Shih noted that he arrived at the venue, the National Taiwan Science Education Center in Taipei, in an electric vehicle. "It’s really cozy," he said.
Although such vehicles are not cheap, with the Smart Electric Cars Pilot Project initiated by the Ministry of Economic Affairs (MOEA), people will have the chance to buy or lease such vehicles.
Moreover, under the three-year project, which has central government funding of NT$2.2 billion (US$72.79 million), local governments will begin to build basic infrastructure, including battery-charging stations, Shih said.
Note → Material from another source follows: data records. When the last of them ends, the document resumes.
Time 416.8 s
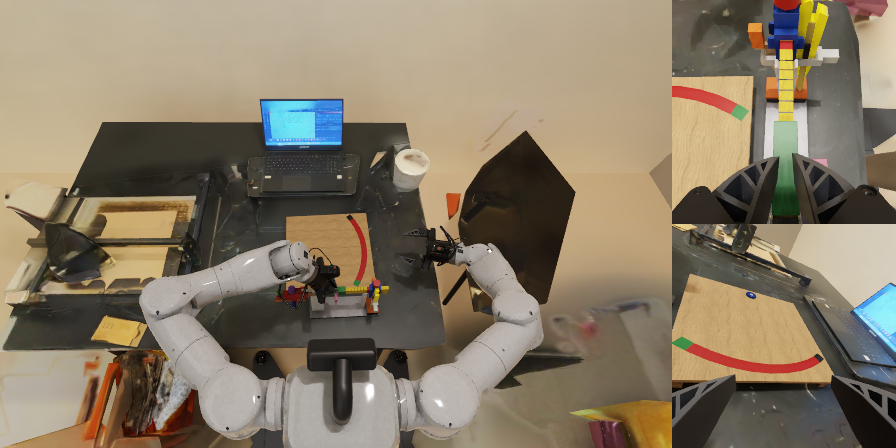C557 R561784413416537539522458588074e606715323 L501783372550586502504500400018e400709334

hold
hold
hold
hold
Once the market and relevant systems have expanded in five or six years, he said, the electric vehicle industry will "rise up greatly."
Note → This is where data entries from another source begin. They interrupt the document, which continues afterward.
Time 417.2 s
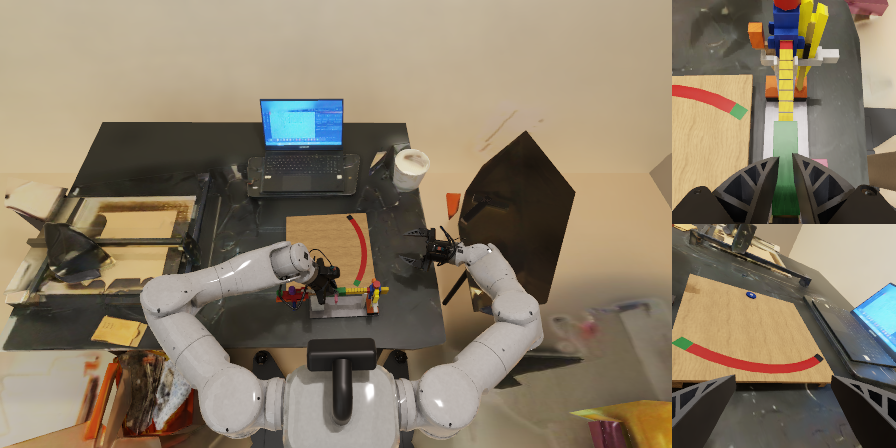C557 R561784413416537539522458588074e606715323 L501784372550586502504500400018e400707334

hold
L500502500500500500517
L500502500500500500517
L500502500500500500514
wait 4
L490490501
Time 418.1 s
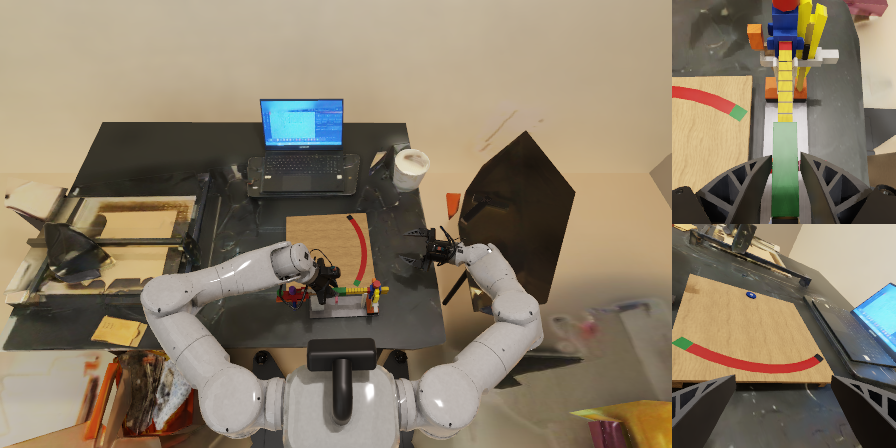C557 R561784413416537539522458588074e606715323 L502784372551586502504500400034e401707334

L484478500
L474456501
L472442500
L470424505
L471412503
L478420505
Under the MOEA project, Taipei in the north and Taichung in central Taiwan will be the first cities in the country to implement low-carbon transportation options.
In the capital city, Yulon Motor Co. will make available 40 of its Luxgen MPVs and 60 Tobe M’Car compact cars for short-term leasing, while the governments of Taipei and New Taipei will have the option of setting up 100 electric car charging stations around the Greater Taipei area in the coming years, according to the Taipei Metropolis Low-Carbon Travel Program.
In Taichung, the city government has plans to build 161 charging stations and has purchased 64 electric vehicles for public service use.
Shih said he expects that Tainan and Kaohsiung will soon catch up with the two pioneers in the promotion of low-carbon transport.